A Neural Network using NumPy for MNIST

& Fashion MNIST

Overview

This project is an implementation of a fully-connected neural network using NumPy only, without relying on deep learning frameworks like PyTorch or TensorFlow. The network is trained on the MNIST dataset (accessible via Google Colab), and it classifies handwritten digits into one of ten categories (0-9). A similar implementation for Fashion MNIST is also included in a seperate notebook.

Key Features

• Fully Connected Neural Network: The network consists of 4 layers: an input layer, 2 hidden layers, and an output layer. This network has 164,013 parameters.
• Custom Activation and Helper Functions: Efficiently implemented functions such as ReLU, Softmax, One-hot Encoding, Cross-entropy loss, and ReLU derivative (ReLU prime).
• Custom Training Loop: The training loop is implemented from scratch, offering detailed insights into vectorized forward and backward propagation, and gradient descent optimization.
• Visualization: Includes functionality to visualize predictions and a confusion matrix for evaluating model performance.
• Weights & Biases Integration: Integrated with Weights & Biases for tracking experiments, logging metrics, and visualizing the training process.

Project Structure

• Neural_Network_in_NP.ipynb: The Jupyter Notebook where the entire neural network is implemented, available in Google Colab.
• data/: The MNIST dataset is accessible in Google Colab under /content/sample_data/mnist_train_small.csv and /content/sample_data/mnist_test.csv.

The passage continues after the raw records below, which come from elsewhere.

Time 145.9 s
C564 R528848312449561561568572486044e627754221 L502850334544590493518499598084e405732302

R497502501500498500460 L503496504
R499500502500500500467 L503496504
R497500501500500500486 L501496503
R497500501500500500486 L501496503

A cell to load the full version of the dataset from sklearn.datasets is also included for convenience.

Results

With an optimized learning rate of 5.5e-2, the model achieved a 94% validation accuracy. Below are the results:

Confusion Matrix:

Example Predictions:

Hyperparameter Optimization

The hyperparameter optimization was logged using Weights & Biases. Click the image below to view the detailed report.

Requirements

Core Dependencies

• NumPy: Used for matrix operations and core numerical computations.
• Pandas: Used exclusively for loading and preprocessing the MNIST dataset.

Note For 2-D arrays, np.dot performs matrix multiplication. To be more readable and explicit:

• np.matmul() is used for matrix multiplication
• "*" is used for element-wise multiplication